В генезисе экзистенциального сознания XX столетия мы говорим о «факторе Шопенгауэра», потому что для этого философа было характерно новое мироощущение. В отличие от Кьеркегора, который «суету сует» мирового устройства наблюдал как бы со стороны, Шопенгауэр в центр мирового абсурда поставил себя, собственную судьбу и собственное Я. И в этом он очень близок художникам XX века. «Сюжеты» его философских трудов – это почти художественные сюжеты, отражающие переживания мировой скорби обнаженной душой человека, загнанного в угол всесилием и вездесущностью Мировой Воли. Самое скорбное произведение Шопенгауэра – «Смерть и ее отношение к неразрушимости нашего существа» – одновременно и самое странное и парадоксальное в его творчестве. Сюжет «Смерти…» – страстный поиск бессмертия в любых возможных формах и проявлениях. И в этом философ предугадывает характерное для сознания XX в. стремление не только уяснить пределы жизни и смерти, но и найти пути бессмертия.

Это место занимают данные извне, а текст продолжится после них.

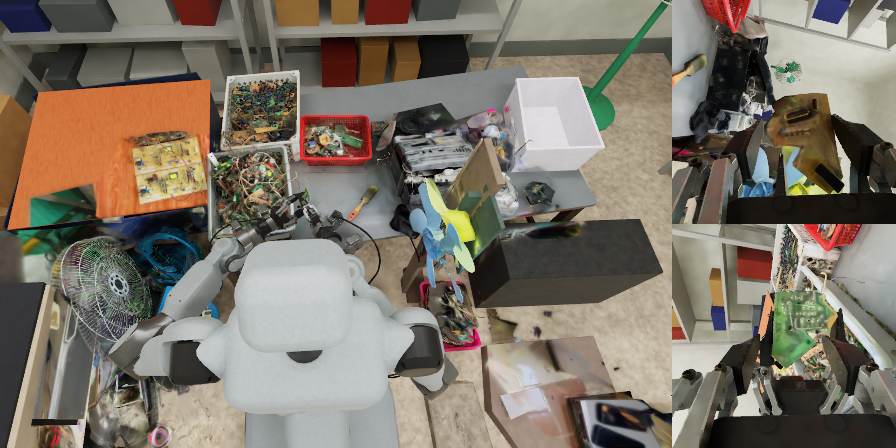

Проявления «фактора Шопенгауэра» в мышлении XX в. разноплановы и многообразны. Заслуживает внимания влияние его на становление экзистенциальной традиции в русской литературе.

Напомним, что «мгновенное озарение светом истины» у Л. Толстого в 1880-е годы, воплотившееся в «Смерти Ивана Ильича», «Хозяине и работнике», «Крейцеровой сонате», объясняется не в последнюю очередь знакомством писателя с работами Шопенгауэра. Указывая на увлечение Л. Толстого в 1870-е годы Шопенгауэром, Б. Эйхенбаум напоминает неотправленное «странное» письмо Л. Толстого (со ссылкой на Мишле), которое «восходит к какому-то книжному источнику», – к «Жизни рода» и «Метафизике половой любви». Исследователь резюмирует: «Он пользуется Шопенгауэром, но «разрывает» его систему в тех случаях, когда она не совпадает с его взглядами или «правилами». С доказательностью и наглядностью Б. Эйхенбаум обнаруживает присутствие Шопенгауэра в «Анне Карениной».

С конца 1880-х годов с книгой Шопенгауэра «Афоризмы и максимы» и затем со всеми переводами его на русский язык знакомится М. Горький, что формирует его отношение к природе, человеческому разуму и инстинкту. Образ мирового абсурда в экзистенциальных рассказах Горького 1920-х годов также не исключает влияния шопенгауэровского мироощущения.